Les nouvelles technologies disponibles sur le marché constituent un nouvel outil de prévention. Analyser la fréquence cardiaque, évaluer la capacité de récupération ou encore la symétrie des allures sont des actions préventives qui permettent de détecter les signes avant-coureurs de pathologies graves. Instaurer un partenariat avec le vétérinaire de l’écurie permet donc d’assurer le suivi de la santé des chevaux au quotidien, sans nécessiter la présence du vétérinaire tous les jours à l’entraînement. L’équipe Arioneo s’est penchée sur les différentes pathologies rencontrées chez les chevaux de course à l’entraînement et comment les détecter.

Prévenir le surentraînement

 Le surentraînement est un état de fatigue chronique marqué par une diminution des performances. Il survient lorsque l’équilibre entre la fatigue induite par l’entraînement et la capacité récupératrice de l’entraînement est négativement perturbée. Il est essentiel de prévoir des phases de récupération dans le programme d’un cheval de course, notamment pour les jeunes chevaux qui débutent. Ces cycles permettent de rééquilibrer l’organisme et préservent la santé des chevaux.

Symptômes

On peut détecter le syndrome de surentraînement en surveillant l’apparition de plusieurs symptômes. La perte de poids sans perte d’appétit représente le premier symptôme à surveiller.  Elle survient généralement trois semaines avant la manifestation des autres symptômes et peut être difficile à détecter. Une baisse significative de la performance peut ensuite être observée. Le cheval n’est plus capable de tenir son effort aussi longtemps qu’avant. Enfin, le dernier symptôme concerne la modification du comportement des chevaux surentraînés. Bien que difficilement quantifiable et qualifiable, il est possible de remarquer une forte irritabilité, une réticence au travail ou encore des morsures au harnais. Ces modifications sont très diverses et restent propres à chaque cheval.

Prévention

Il est possible d’effectuer un travail de prévention afin d’éviter le développement du syndrome de surentraînement ou le risque d’accident. Deux paramètres sont à surveiller (en plus du poids) : la fréquence cardiaque et la récupération permettent de repérer si le cheval tient normalement son effort ou si au contraire, son comportement est anormal.

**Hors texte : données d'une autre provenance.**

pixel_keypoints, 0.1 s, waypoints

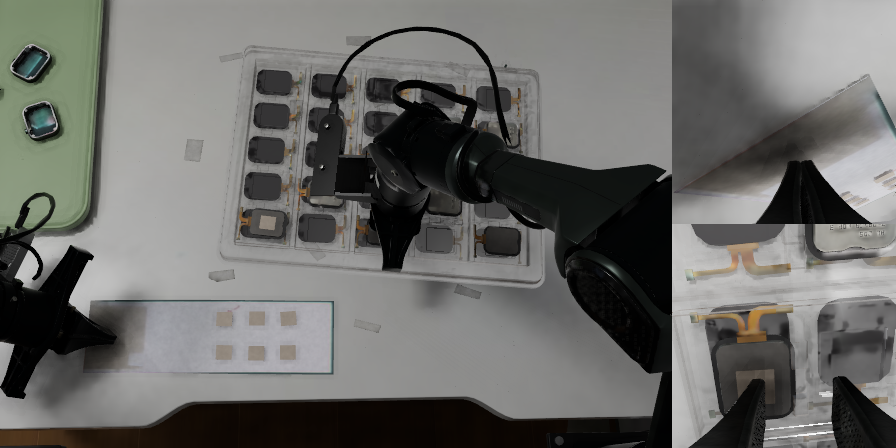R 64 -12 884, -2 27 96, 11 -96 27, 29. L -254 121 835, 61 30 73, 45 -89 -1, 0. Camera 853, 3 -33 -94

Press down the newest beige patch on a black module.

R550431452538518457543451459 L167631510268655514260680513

Contrôler les indicateurs de récupération afin de s’assurer qu’ils ne se détériorent pas d’un entraînement à l’autre est un exemple d’action à mettre en place afin de surveiller le niveau de forme du cheval et de prévenir le surentraînement et le sous entraînement. Si la récupération est mauvaise, des niveaux de fréquence cardiaque anormalement élevés (par rapport aux précédents) seront visibles. Il serait alors pertinent de faire intervenir le vétérinaire afin qu’il puisse analyser son électrocardiogramme.

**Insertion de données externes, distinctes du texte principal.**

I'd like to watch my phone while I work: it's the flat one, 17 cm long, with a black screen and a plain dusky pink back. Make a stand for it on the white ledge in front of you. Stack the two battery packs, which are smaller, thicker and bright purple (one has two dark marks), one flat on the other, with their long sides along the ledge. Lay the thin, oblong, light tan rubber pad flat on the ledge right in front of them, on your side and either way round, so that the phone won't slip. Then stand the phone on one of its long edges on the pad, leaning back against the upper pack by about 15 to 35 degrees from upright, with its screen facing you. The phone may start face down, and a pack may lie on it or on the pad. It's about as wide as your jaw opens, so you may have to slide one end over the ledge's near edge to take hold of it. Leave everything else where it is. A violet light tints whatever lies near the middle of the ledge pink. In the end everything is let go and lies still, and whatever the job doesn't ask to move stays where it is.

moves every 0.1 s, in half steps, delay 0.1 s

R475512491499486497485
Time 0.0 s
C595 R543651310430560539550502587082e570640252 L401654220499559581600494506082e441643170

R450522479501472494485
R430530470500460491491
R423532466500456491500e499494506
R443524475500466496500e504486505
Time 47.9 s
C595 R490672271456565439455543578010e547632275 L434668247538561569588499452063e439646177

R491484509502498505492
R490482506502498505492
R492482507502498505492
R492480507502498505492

Prévenir les fractures de fatigue

Une fracture de fatigue est définie comme une fracture incomplète, générée par une répétition de stress mécanique sur l’os du cheval. La charge exercée sur l’os est inférieure à la charge nécessaire pour produire une fracture entière. Cependant, cette charge est suffisante pour créer des microfissures dans la structure osseuse. Les jeunes chevaux de course sont souvent sujets à des fractures de fatigue car l’augmentation de l’intensité ou de la fréquence d’un entraînement peut être à l’origine de la fragilisation de l’os. Les fractures de fatigue peuvent apparaître à différents endroits. 

Symptômes

Le principal symptôme à monitorer est l’apparition d’une boiterie suivant une baisse de la performance. Elle peut disparaître avec du repos et réapparaître après un entraînement intensif. Certains chevaux ne montrent aucun signe de douleur avant d’en arriver à une fracture. D’autres symptômes peuvent alerter et permettre de traiter le problème en amont :

  • Partie basse de l’antérieur douloureuse
  • Bosse chaude sur le canon
  • Cheval qui priorise une jambe pour se déplacer
  • Boiterie
  • Diminution des performances habituelles

Prévention

Le monitoring régulier d’un cheval permet d’acquérir un historique de data intéressant et d’obtenir des données de référence pour chaque cheval : ses fréquences cardiaques habituelles, ses niveaux de récupération, son profil locomoteur. Une augmentation anormale de la fréquence cardiaque peut par exemple indiquer une douleur ou une capacité de récupération inhabituellement mauvaise. De plus, l’analyse des données de locomotion (cadence et amplitude) est un point de départ dans la détection des fractures de fatigue. Par exemple, l’observation d’une irrégularité dans les données peut être un signe annonceur de boiterie.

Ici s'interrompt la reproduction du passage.